본문 바로가기
Paper Summary

DCGAN, ICLR’16

by ChanwooKim 2023. 3. 26.

논문 링크 : https://arxiv.org/abs/1511.06434

1. Introduction

In this paper, we make the following contributions

  • We propose and evaluate a set of constraints on the architectural topology of Convolutional GANs that make them stable to train in most settings. We name this class of architectures Deep Convolutional GANs (DCGAN)
  • We use the trained discriminators for image classification tasks, showing competitive performance with other unsupervised algorithms.
  • We visualize the filters learned by GANs and empirically show that specific filters have learned to draw specific objects.
  • We show that the generators have interesting vector arithmetic properties allowing for easy manipulation of many semantic qualities of generated samples.

3. Approach and Model Architecture

We also encountered difficulties attempting to scale GANs using CNN architectures commonly used in the supervised literature. However, after extensive model exploration we identified a family of architectures that resulted in stable training across a range of datasets and allowed for training higher resolution and deeper generative models.

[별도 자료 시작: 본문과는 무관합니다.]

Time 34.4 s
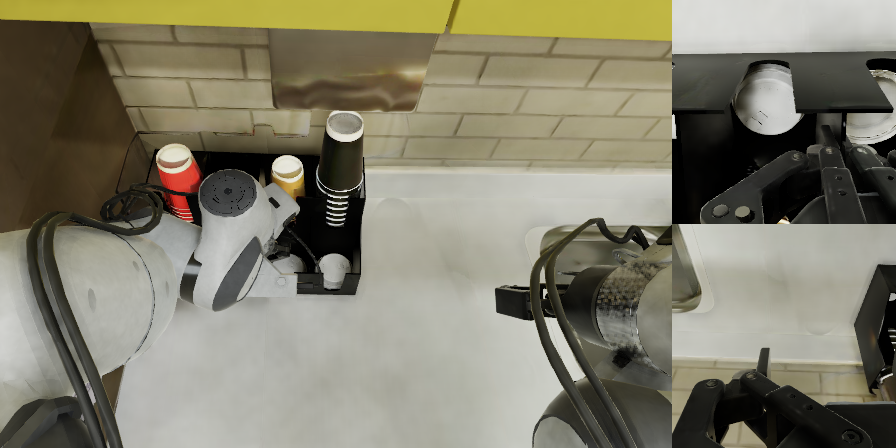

  • supervised literature에서 일반적으로 사용되는 CNN architectures를 사용하여 GAN을 확장하는데 어려움을 겪음. 그러나 광범위한 모델 탐색 후에 다양한 데이터 세트에 걸쳐 stable한 training을 제공하고 더 높은 해상도와 더 깊은 generative 모델을 training할 수 있는 architectures family를 식별했다.

Core to our approach is adopting and modifying three recently demonstrated changes to CNN architectures.

  • 이 논문의 핵심은 최근에 정의된 CNN architectures의 세가지 변경점을 수정하고 채택하는 것이다.
  1. The first is the all convolutional net (Springenberg et al., 2014) which replaces deterministic spatial pooling functions (such as maxpooling) with strided convolutions, allowing the network to learn its own spatial downsampling. We use this approach in our generator, allowing it to learn its own spatial upsampling, and discriminator.
  • 첫 번째는, maxpooling 같은 spatial pooling function stride convolution으로 대체하는 것이다. 이는 네트워크가 자체 공간 downsampling을 학습할 수 있도록 한다. 이를 생성기에 사용하여 자체 공간 upsampling과 discriminator를 학습할 수 있도록 한다.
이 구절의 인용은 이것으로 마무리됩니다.